Numa altura em que se debate com alguma ligeireza o fim da vida, permitam-me recuar no tempo com os olhos postos num futuro, aparentemente, pouco radiante. Porque de nada vale preocuparmo-nos com o amanhã se não aprendermos com os erros do passado e se desvalorizarmos as opções tomadas no presente.

630 milhões de euros: era esse o valor que custaria a famosa despesa da contabilização do tempo de serviço congelado dos professores, afirmavam vários membros do anterior (e atual) governo e reproduzia grande parte da nossa comunicação social. Um valor tão alto que, diziam, provocaria a “insustentabilidade das contas públicas”, abriria a mítica “Caixa de Pandora” e provocaria o “caos financeiro” no País. Estranhamente (ou não) um autoproclamado ministério das “contas certas” insistia em não apresentar as contas que permitiriam chegar a esse valor, apesar das inúmeras solicitações de deputados, professores e jornalistas. 630 milhões foram sendo, assim, apresentados e repetidos até a exaustão, de forma a justificar a opção de contabilizar apenas 1/3 do referido tempo, enquanto que uma descomunal barreira de 20 mil milhões de euros para bancos era ultrapassada.
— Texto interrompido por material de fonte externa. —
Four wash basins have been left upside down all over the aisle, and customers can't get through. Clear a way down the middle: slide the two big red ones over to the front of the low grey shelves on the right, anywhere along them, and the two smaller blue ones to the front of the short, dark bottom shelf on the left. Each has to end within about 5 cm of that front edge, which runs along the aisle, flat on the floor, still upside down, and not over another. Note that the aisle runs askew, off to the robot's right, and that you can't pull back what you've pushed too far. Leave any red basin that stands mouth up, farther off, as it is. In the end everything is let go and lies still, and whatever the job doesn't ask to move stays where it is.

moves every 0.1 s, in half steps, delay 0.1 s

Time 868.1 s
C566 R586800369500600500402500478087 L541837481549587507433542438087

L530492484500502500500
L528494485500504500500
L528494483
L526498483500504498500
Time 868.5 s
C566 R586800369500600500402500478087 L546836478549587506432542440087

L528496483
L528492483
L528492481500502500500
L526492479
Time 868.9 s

Entretanto, a Unidade Técnica de Apoio Orçamental (UTAO) apresentava um relatório, no mínimo, perturbador: deixava claro que eram misturadas despesas com receitas nas mesmas contas, que não eram contemplados os óbvios efeitos nas receitas do Estado que os aumentos salariais produziriam e, registe-se, afirmava que a contabilização do tempo congelado de todas as carreiras (não apenas a dos professores) não colocaria em causa as metas de Bruxelas ou excedentes orçamentais. Enquanto isso, contas efetivamente feitas por um grupo de professores ao qual pertenço permitiam afirmar que a dita despesa não chegaria a 50 milhões de euros anuais, caso fosse aplicada uma solução como a encontrada na Região Autónoma da Madeira. O apregoado perigo de um “apocalipse financeiro”, que levou a que um primeiro-ministro ameaçasse com a demissão do seu Governo, produziu uma das mais tristes coreografias já assistidas na história da nossa democracia.